Lebih jauh lagi, ogoh-ogoh juga terhubung dengan konsep fundamental keseimbangan antara Bhuana Agung (alam semesta makrokosmos) dan Bhuana Alit (diri manusia mikrokosmos), menegaskan interkoneksi antara individu dan jagat raya.

Kenapa Saat Nyepi Harus Bakar Ogoh-Ogoh?

BAKAR OGOH OGOH DI GRESIK (ANTARA FOTO/Rizal Hanafi/Zk/hp.)

Pembakaran ogoh-ogoh adalah puncak dari ritual yang sarat makna simbolis dalam tradisi masyarakat Bali. Tindakan ini melambangkan proses penghancuran total sifat-sifat buruk dan energi negatif yang telah terwujud dalam patung tersebut.

Melalui ritual pembakaran ogoh-ogoh, masyarakat berharap segala pengaruh buruk, baik yang bersemayam di lingkungan sekitar maupun yang mengendap dalam diri manusia, dapat dinetralkan sepenuhnya. Ritual ini juga secara simbolis menandai dimulainya fase kehidupan baru yang lebih bersih dan suci.

Lebih dari itu, pembakaran ogoh-ogoh merupakan bagian integral dari proses penyucian alam semesta sebelum memasuki keheningan Hari Raya Nyepi. Simbolisme ini mengajak masyarakat untuk secara tulus meninggalkan sifat-sifat negatif dan memulai tahun baru dengan spiritualitas serta sikap yang jauh lebih baik.

Setelah seluruh rangkaian pawai ogoh-ogoh dan pembakaran ogoh-ogoh usai, masyarakat Bali kemudian memasuki puncak Hari Raya Nyepi.

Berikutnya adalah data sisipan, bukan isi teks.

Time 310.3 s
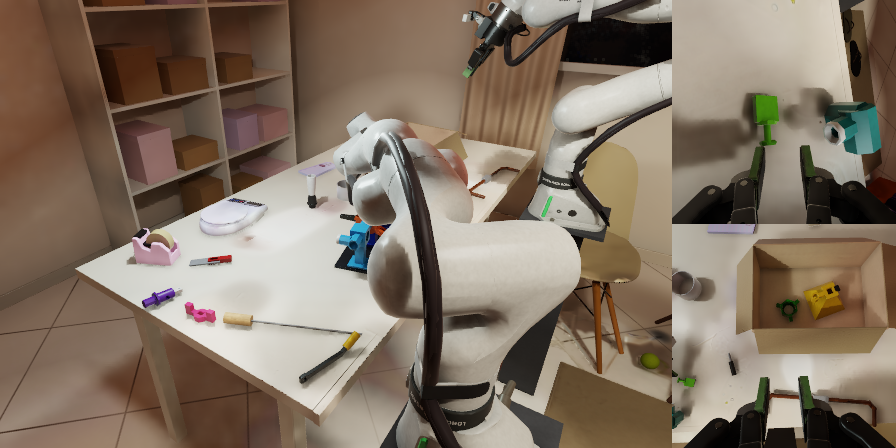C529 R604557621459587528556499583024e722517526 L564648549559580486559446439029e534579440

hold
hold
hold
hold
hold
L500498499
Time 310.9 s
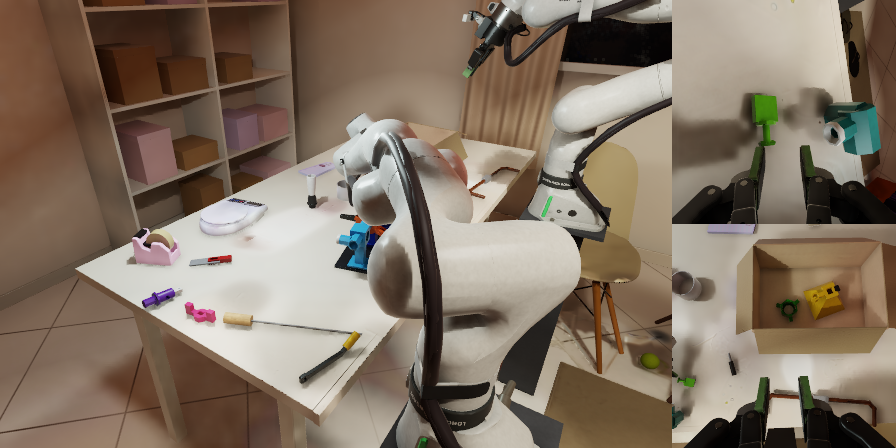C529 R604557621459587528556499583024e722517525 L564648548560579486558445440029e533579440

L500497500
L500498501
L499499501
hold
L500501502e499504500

Pada hari sakral ini, umat Hindu menjalankan empat pantangan utama yang dikenal sebagai Catur Brata Penyepian, meliputi tidak menyalakan api atau lampu (amati geni), tidak bekerja (amati karya), tidak bepergian (amati lelungan), serta tidak mencari hiburan (amati lelanguan).

Dalam suasana yang tenang dan sunyi inilah, masyarakat diharapkan dapat memulai tahun baru dengan kondisi batin yang murni dan bersih. Tradisi ogoh-ogoh yang telah dilaksanakan sebelumnya berfungsi sebagai simbol kuat bahwa segala sifat negatif telah disucikan, mempersiapkan diri untuk menyongsong hari raya yang penuh keheningan dan kedamaian ini.